In order to figure out these challenges, two approaches are in use these days. Modifying the gravity theory is the first approach. The second approach is to follow the concepts of GR along with the introduction of dark energy/matter [3, 4].
In this paper, we study about a modified theory of GR, namely f(R, T) [5, 6] gravitational theory. Field equations (FEs) for this gravity theory depend on both R and T, where R and T are the scalar curvature and the trace of the matter tensor Tab respectively [7].
The real world is a messy place, and we have no hope of finding a metric that describes the actual universe with perfect precision [1]. Rather, we consider spacetime via many approximations using symmetry. Use of symmetry allows us to take a basic form of the metric, which is then calculated by solving the FEs. Here, we have considered the non-static plane symmetric metric. A solution of FEs is a metric, which is said to be exact if its components can be written in form of the holomorphic functions [8]. We will go by using this definition. However, in general, there is no universal definition of exact solution.
As FEs are highly nonlinear differential equations (DEs), so there is no universal method to solve these. However, when it comes to non-linearity of DEs, the Lie symmetry method [9] has been proved most effective. Many authors have derived exact solutions of FEs in GR using this method [10–14]. Jyoti et al [15] has used symmetry analysis in order to find the perfect fluid solutions for Einstein field equations. The exact vacuum accelarating non-static solutions have also been derived by Jyoti et al [16] using Lie symmetry approach. In this article, Lie symmetry analysis is used to find the non-static perfect fluid plane symmetric solutions of FEs in f(R, T).
Killing vector fields and continuous symmetries of the metric on the manifold are in one-to-one correspondence [1]. For every Killing vector, there exists a corresponding conserved quantity. In fact, the metric remains unchanged along the direction of the Killing vector. Conservation of energy and momenta is provided by the existence of timelike and spacelike Killing vector respectively [1].
The outline of the current study is as follows: in section 2, form of FEs in f(R, T) gravity with perfect fluid has been introduced. Thereafter in section 3, the DEs corresponding to the FEs obtained in section 2, are considered. The section 4 provides the description of symmetry analysis method and the exact solutions to the system of partial DEs approaching via three different vector fields. Along with, the exact solutions to the FEs in f(R, T) theory, which are metrics, are also discussed.

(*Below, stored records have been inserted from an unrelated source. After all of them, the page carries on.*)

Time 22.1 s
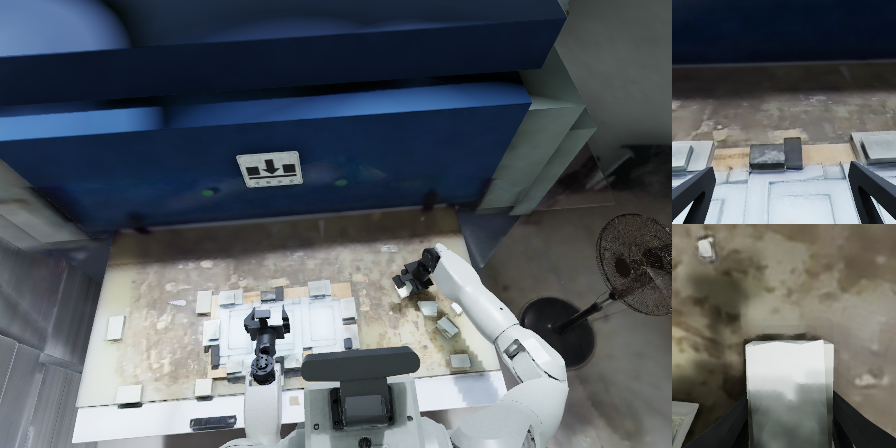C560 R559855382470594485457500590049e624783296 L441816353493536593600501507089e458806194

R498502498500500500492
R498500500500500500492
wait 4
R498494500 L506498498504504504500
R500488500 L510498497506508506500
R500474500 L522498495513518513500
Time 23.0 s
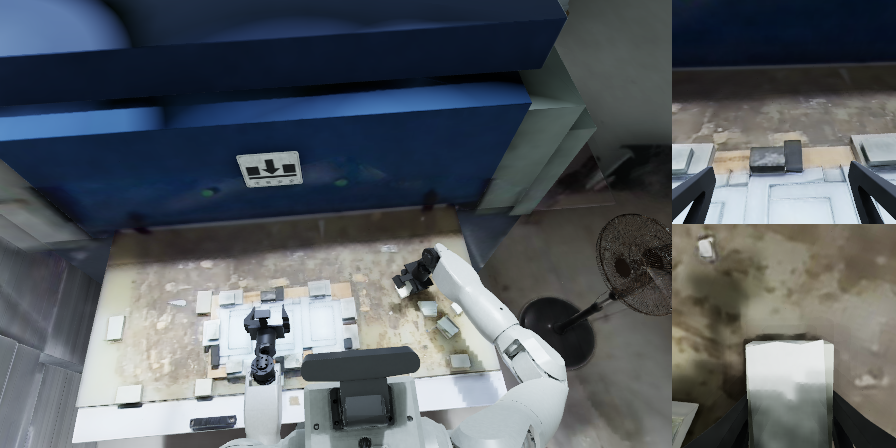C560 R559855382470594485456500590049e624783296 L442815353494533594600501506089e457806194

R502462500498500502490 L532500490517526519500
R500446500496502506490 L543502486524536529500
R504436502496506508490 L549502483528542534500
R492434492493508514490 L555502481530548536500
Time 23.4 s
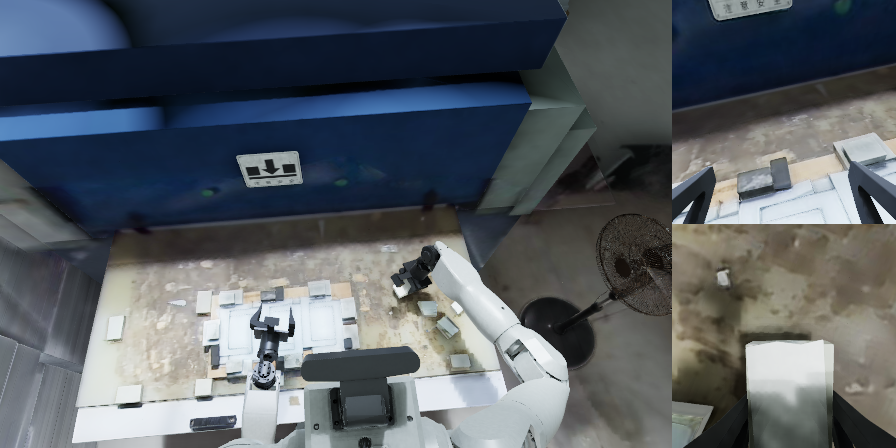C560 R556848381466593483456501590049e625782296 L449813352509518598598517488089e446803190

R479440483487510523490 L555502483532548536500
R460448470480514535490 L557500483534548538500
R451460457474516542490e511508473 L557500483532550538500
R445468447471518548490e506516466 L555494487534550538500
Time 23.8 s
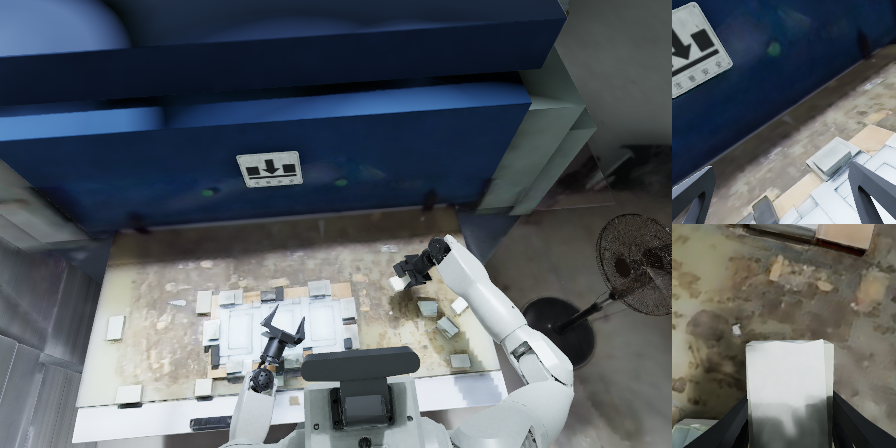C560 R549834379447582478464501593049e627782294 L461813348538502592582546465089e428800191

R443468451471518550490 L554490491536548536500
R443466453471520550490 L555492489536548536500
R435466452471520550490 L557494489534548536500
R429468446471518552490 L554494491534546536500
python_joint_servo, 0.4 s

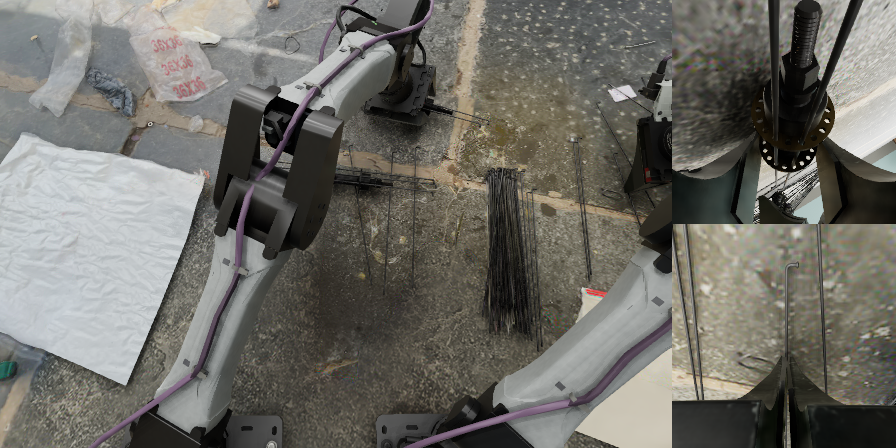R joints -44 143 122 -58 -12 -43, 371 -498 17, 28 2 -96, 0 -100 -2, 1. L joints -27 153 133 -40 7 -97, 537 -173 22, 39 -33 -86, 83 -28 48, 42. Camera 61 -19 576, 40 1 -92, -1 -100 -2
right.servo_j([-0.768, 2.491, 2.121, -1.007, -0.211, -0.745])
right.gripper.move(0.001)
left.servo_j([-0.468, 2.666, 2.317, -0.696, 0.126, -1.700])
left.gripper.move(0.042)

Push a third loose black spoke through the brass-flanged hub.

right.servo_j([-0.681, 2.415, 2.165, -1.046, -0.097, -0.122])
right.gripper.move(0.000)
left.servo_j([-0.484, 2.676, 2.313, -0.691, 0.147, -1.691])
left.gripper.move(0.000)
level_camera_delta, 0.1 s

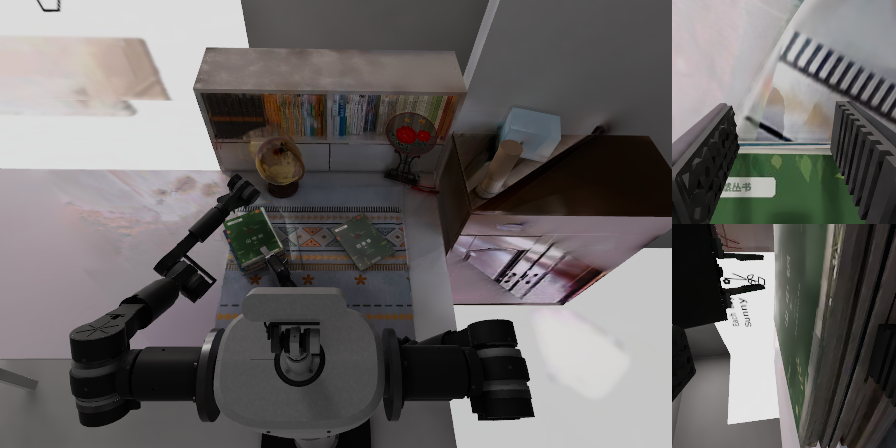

Killing vector fields are also obtained for the different cases. Finally, conclusion has been made based on the work done, in section 5.
2. f(R, T) gravity field equations with perfect fluid matter
GR is one of the successful theories of gravity. However, when it comes to the late time acceleration of the Universe, it faces challenges. GR also breaks down to explain the spacetime singularities [2]. Therefore, the understanding of gravity beyond general relativity seems to be more pertinent in order to explain the observations. f(R, T) [6] is also one of such modified theories of gravity, in which Lagrangian is a function of R and T, where R is Ricci Scalar and T is trace of the energy-momentum tensor. f(R, T) gravity [6] is defined by using the action
Here ∇a and ∇b denotes covariant derivatives, fT and fR denotes the partial derivatives with respect to T and R, respectively, Tab is the stress tensor arising from the matter and energy term, and θab is the symmetric (0, 2) tensor given as
where Ci, (i = 1, 2, 3) are arbitrary constants and Fj(t), (j = 1, 2, 3) are arbitrary functions of t only. Therefore Lie algebra of equation (12) is spanned by the vector fields
Killing vector fields obtained by solving the Killing equations (17a)–(17j) corresponding to some particular forms of metric given in table 1, are represented in table 2.
Table 1. Some particular forms of metrics for V1 + αV2.
Let C1 = 0, C3 = C2 = 1. Using this, Killing vector fields and Lie algebra obtained by solving the Killing equations (17a)–(17j) corresponding to some particular forms of metrics given in table 3, are represented in table 4.
Table 3. Some particular forms of metrics for V1 + V3.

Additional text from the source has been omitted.